这种越窑特制之瓷,自然比普通的越窑瓷器釉色要美许多,其质地细腻原料处理精细,多呈灰或浅灰色胎壁薄光滑,器型规整,施釉早期多为均匀的黄绿色,光洁润泽,晶莹剔透。后随着时间推移,慢慢又以青绿为主,因而更加似玉,使得人心疼,便如同盛开的昙花、如同新婚之夜的美人儿般,不知该如何呵护。

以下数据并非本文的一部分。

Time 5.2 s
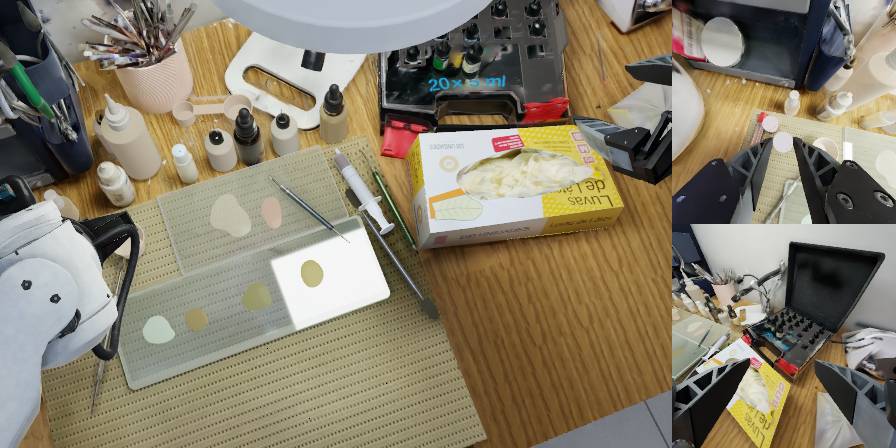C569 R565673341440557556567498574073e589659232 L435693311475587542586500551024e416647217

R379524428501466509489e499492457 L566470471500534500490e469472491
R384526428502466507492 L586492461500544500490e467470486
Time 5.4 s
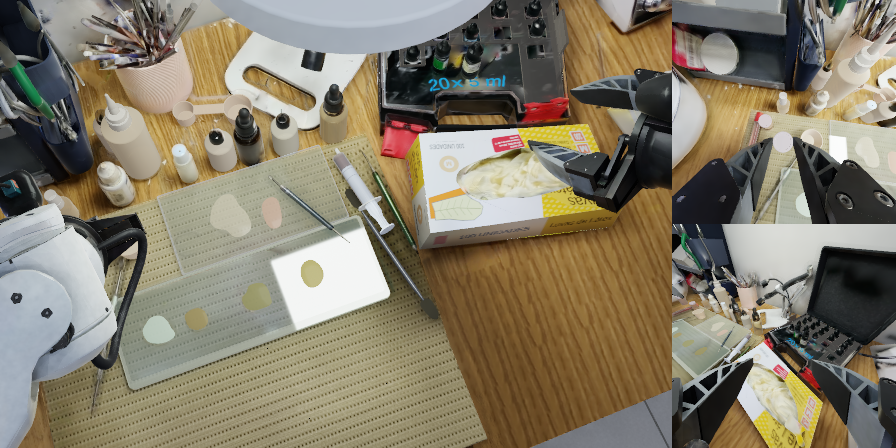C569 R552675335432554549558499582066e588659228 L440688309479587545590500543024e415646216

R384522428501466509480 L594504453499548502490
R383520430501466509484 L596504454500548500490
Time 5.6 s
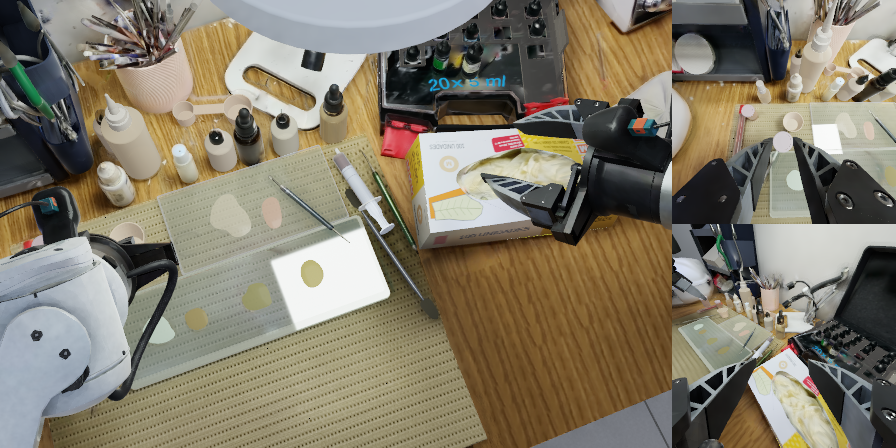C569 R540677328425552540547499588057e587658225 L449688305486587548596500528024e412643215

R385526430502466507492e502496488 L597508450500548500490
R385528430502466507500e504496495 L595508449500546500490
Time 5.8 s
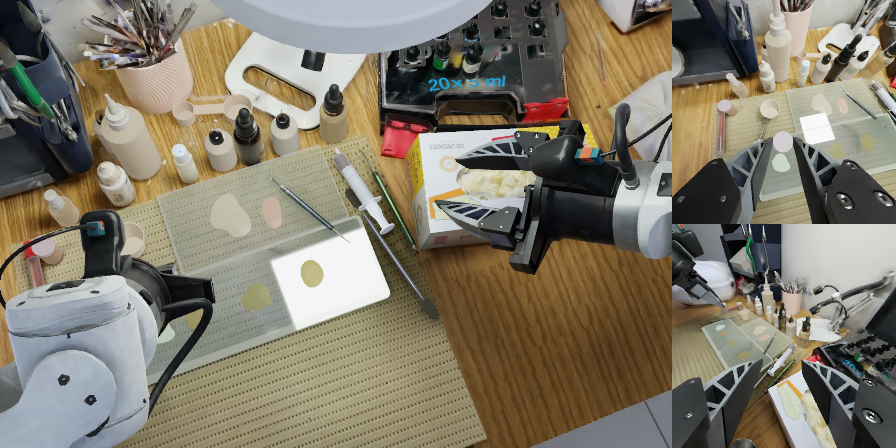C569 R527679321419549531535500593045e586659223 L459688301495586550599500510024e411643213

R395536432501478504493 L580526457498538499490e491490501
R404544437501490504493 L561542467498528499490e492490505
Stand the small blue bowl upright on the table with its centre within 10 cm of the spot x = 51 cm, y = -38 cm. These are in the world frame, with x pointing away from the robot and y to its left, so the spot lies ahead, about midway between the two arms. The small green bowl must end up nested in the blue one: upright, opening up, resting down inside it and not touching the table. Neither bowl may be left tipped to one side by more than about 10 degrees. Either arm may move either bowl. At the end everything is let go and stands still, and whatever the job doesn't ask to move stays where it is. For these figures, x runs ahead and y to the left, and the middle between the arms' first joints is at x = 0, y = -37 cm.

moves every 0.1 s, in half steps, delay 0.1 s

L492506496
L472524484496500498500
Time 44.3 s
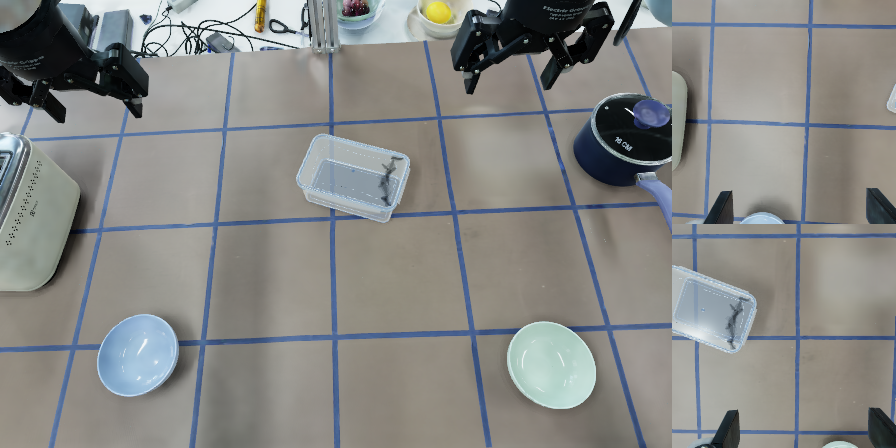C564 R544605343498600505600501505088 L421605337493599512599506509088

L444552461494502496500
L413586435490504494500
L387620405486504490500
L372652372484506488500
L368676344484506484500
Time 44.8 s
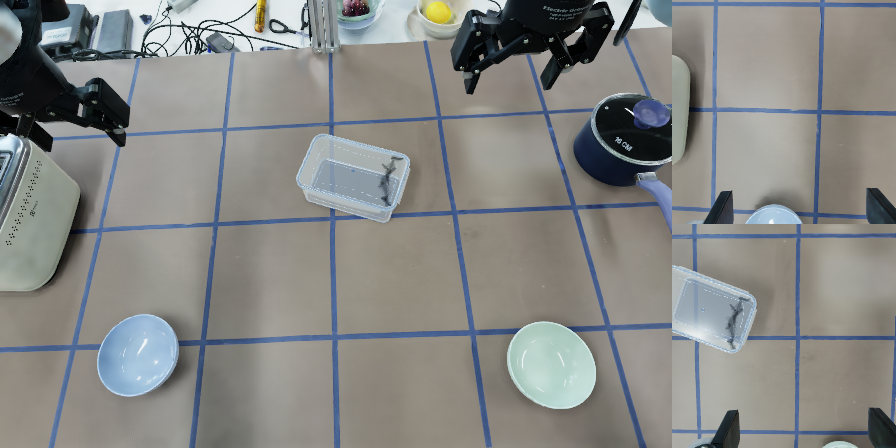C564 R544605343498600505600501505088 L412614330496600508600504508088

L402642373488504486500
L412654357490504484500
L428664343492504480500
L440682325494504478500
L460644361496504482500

越窑本就是中国古代南方最著名的青瓷窑厂,因窑所在地皆处于越州境内而得名,自东汉起,便烧制瓷器,一直延续至宋。而唐朝是越窑工艺最精湛时期,所烧之瓷居全国之冠。唐代饮茶风尚盛行,越窑瓷的青瓷瓷质造型,釉色之美,深受饮茶者的喜爱。越窑青瓷,一度可视为青瓷的最高水平,那么其中的特制精品,可想而知。以“秘”之名,使得其充满神秘色彩,使得后人抓耳挠腮上千年,待见到真面目,始觉这期许,当之无愧。这“千峰翠色”,当之无愧。可惜,这“千峰翠色”对幸田露伴这样散落在世界各处,向往着它的一些人,终是抱憾终身也未能解得的谜团。他们终是迷在了那个“秘”字中。

 

 

 

1867年,日本作家幸田露伴出生于江户(今东京),从小受中日古典文学熏陶的他,在其后的文学生涯中,自然而然对古代典籍中所描绘的秘色瓷生出了向往。

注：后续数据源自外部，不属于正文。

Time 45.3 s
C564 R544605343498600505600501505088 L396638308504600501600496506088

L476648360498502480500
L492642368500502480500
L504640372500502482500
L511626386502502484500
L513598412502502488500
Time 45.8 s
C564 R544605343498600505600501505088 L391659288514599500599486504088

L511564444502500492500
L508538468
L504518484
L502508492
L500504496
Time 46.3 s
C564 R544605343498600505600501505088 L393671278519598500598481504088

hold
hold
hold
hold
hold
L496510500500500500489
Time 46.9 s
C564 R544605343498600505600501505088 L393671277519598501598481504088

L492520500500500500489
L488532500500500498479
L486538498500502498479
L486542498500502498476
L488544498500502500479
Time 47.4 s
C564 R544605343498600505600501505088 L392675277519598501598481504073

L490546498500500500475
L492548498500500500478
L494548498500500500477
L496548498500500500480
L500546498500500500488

他从《高斋漫录》《源氏物语》《宇津宝故事》中看到秘色瓷的影子。

“可以考证秘色青瓷传入我国的材料很多。当时我国和吴越国的交往十分频繁,远远超出现代人的想象,尤其同吴越王钱俶往来甚密……钱氏管辖的领域直到今天仍然是制瓷工业兴旺发达的地区,同时又是和日本贸易往来的要地。因此,虽说当时日中往来是指日本和中国,实际上几乎是日本同吴越交流”。他将秘色瓷于日本的传入,归结为吴越王钱俶与日本交好,同时却发出疑惑“然而,秘色青瓷在其产地中国却没有文献记载,也未见某地某人保存着何种样式的青瓷的报道。仅仅传说其颜色极美、声音清亮、薄如纸片而已……因此可以说,秘色青瓷如同麒麟凤凰一般,已经变成纸上或者想象中的物品,变成真正令人惊叹的宝贝了。”

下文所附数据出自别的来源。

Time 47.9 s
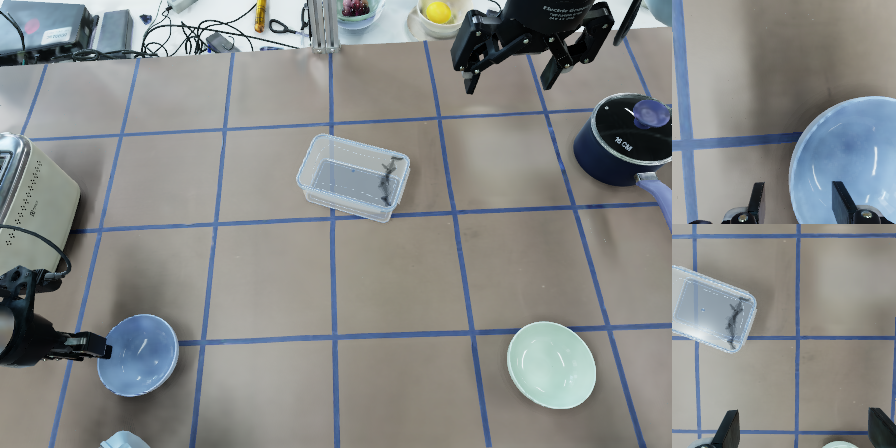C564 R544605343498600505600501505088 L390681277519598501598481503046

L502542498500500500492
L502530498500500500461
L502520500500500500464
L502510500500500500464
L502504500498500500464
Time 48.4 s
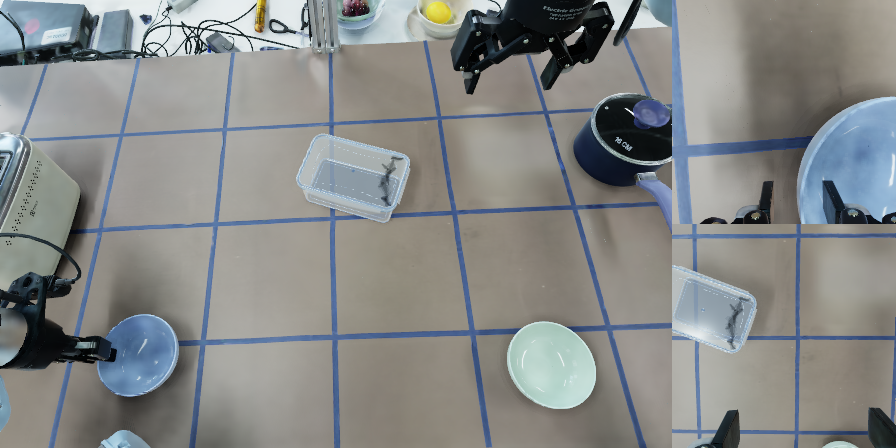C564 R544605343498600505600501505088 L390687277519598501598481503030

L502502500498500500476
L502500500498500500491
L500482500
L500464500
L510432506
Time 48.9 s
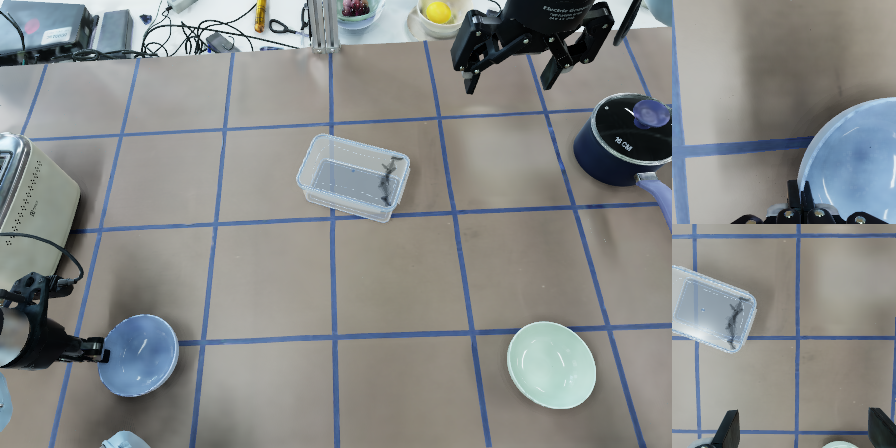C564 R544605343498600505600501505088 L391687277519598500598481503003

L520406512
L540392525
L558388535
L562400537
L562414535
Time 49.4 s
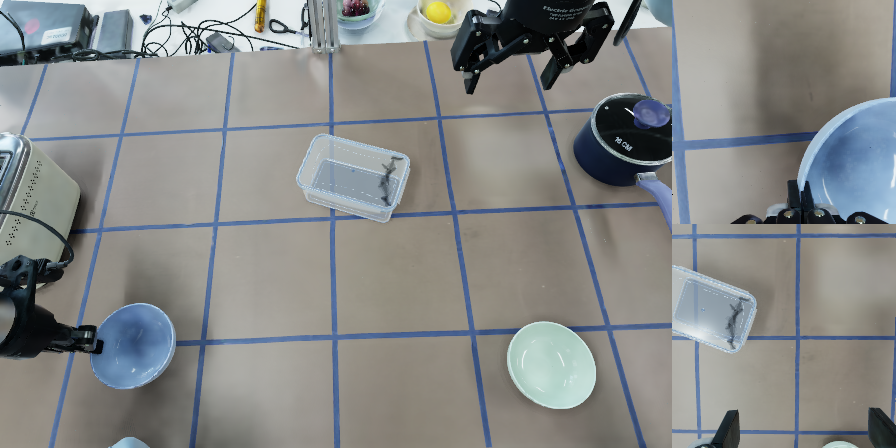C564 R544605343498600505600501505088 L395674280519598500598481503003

“麒麟凤凰”,这两个词令正读着书的她惊喜。将秘色瓷看作麒麟与凤凰,这让她觉得或许再过多少年,她的后来者们亦会发现麒麟与凤凰的足迹,然后像她替幸田露伴惋惜一样地替现在的人们惋惜着,也想要作这么一篇文章,给她们答案。可是现在她想把麒麟和凤凰暂且放在一边,她的学识和经历还不足以或者说还不够资格言说这两个神兽,于是她只想将秘色瓷的秘密告知于他。

她知晓秘色一词,始终是萦绕在幸田露伴心头一把解不开的锁。他多少次在脑海中幻想秘色的样貌,却始终如同在烟雾弥漫的森林中行走一般,隐约间看到对面有树,有房屋,那树与房屋的形态皆大体可见,只是当他想要再走近一些时,一切破碎,他什么都看不清了。

秘色瓷,就是他脑海中,隐在迷雾中的树或房屋,永远只有模糊的样貌。他一直在思索它诞生的年份,它的明晰的色彩,于是在从未见过的情况下,写下一篇《秘色青瓷》,将心中疑团交予文字,留予后人。而他,在1947年的仲夏,海风的轻抚之下,带着遗憾和自己苍老的身躯,永久地离开。

几十年之后,周原古地,法门塔周边名为龙里的村庄,秋收之际,她呱呱坠地,自幼就显出对书本、瓷器、古琴、尺八、埙、茶等物的用心来。

时间又过了三十年,一个秋的午后,临湖的小屋,阳光照在她从旅途中带回来的,散发着淡淡霉味的旧书纸页上,纸业尽管已经发黄发皱,如同窗外秋风下落了一地的银杏叶一般。她依旧伴着阳光,翻阅着它们。突然,她眼前一亮,看到这样一篇,写于一个世纪前的文章。她一面读着那些文字,一面饮下一杯咖啡,一面替那个已经逝去七十余年的,另一个国度的老人惋惜。

那一刻,她知晓,秘色瓷没有国度,艺术没有国度,于是,想要解了他的疑惑。可惜,时光的脚步终是追不上过往,否则,她便要拿来秘色瓷的照片向他展示。告知他秘色究竟是什么样的色彩,那不能够被平常人所用的瓷器,原是这般清透,如莲般纯洁,如玉般丝滑,如冰般晶莹之物。冰心玉洁、白水鉴心,任何澄澈的词语都无法阐释,只有君子配得上它。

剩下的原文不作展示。